А старик-жмогус смотрел с состраданием, но не очень встревоженно, как смотрит посторонний добрый человек.

— Прости меня, братец! — сказал раненый, скосив на меня глаза.

— Бог простит… — прошептал я неохотно слова, которые положено говорить, если так просят на исповеди или перед смертью. Я с любопытством смотрел на синее лицо умирающего, и он не выдержал, отвел глаза.

— Прости меня, дед! — перевел он глаза на жмогуса.

— Бок простийт… — прошамкал жмогус, и по его морщинистой небритой щеке поползла слеза. Я даже удивился.

— Санитары! Сюда идите, санитары! — приподняв голову, вдруг громко крикнул я.

Но их пришлось ждать.

Подошел один, подошел второй с носилками. Вовсе не торопились, посмотрели, стоит ли его снимать с телеги, потом сняли, положили на носилки и понесли к едущей сзади лазаретной линейке — полотняной будке с красными крестами по бокам.

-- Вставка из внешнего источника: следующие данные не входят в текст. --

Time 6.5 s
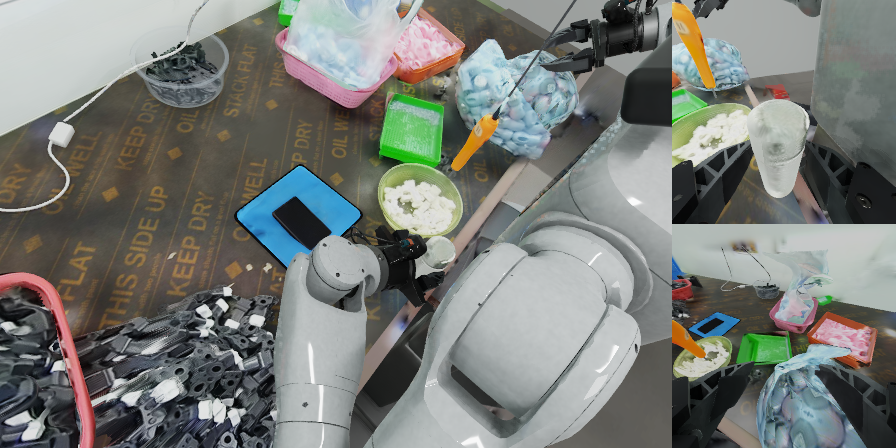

Старик-жмогус взял в руки вожжи и снова сел спереди, а на освободившееся место санитары указали легкораненному, и тот после пешего марша с удовольствием взобрался на телегу. Это был бородатый рыжий здоровый солдат, у которого только рука была на перевязи, а на кисти намотано столько бинтов, что она была как подушка.

Я отвернулся от него и молчал. Боль притупилась, я уже был безразличен к боли. Закрыл глаза, потому что резал свет с высокого серого неба. Мерещилось, что это Стефан везет меня в школу, нога мерзнет, и брат сел на нее, чтобы согреть. Постепенно тепло разливалось по всему телу.

И было хорошо, только все боролся с какими-то помехами, никак не мог добиться полной удачи, чтобы было совсем хорошо, куда-то ехал и не мог доехать, видел, что матери это не нравится, но она все молчит, а я и не хотел всего этого, да так уж вышло… То становилось легче, я видел перед собой небо, сумерки, то снова становилось хуже, и ни на что не хотелось смотреть. Покорно ждал, хотя и томительно тянулось путешествие, но тяжело было так долго ждать. На ухабах подбрасывало, боялся выпасть — и тут сознание подсказывало, что я ранен, что вижу сны, а нога невыносимо болит, и лучше спать, чтобы не ждать, когда все-таки доберемся до станции.

Очнулся я в черной темени. На лицо сыпались мелкие капельки дождя. Не только ныло тело, но страшный холод забрался под одеяло, промерзла вся спина.

Транспорт стоял в каком-то большом селе или местечке.

По левую сторону от телеги горел свет в огромных окнах, далеко впереди тоже светились окошки, а вокруг было черно.

Никого поблизости не было, где-то вдали слышались голоса, там же фыркнул конь. Кто-то взошел на крыльцо, в этот дом с освещенными окнами, но на мой голос не отозвался.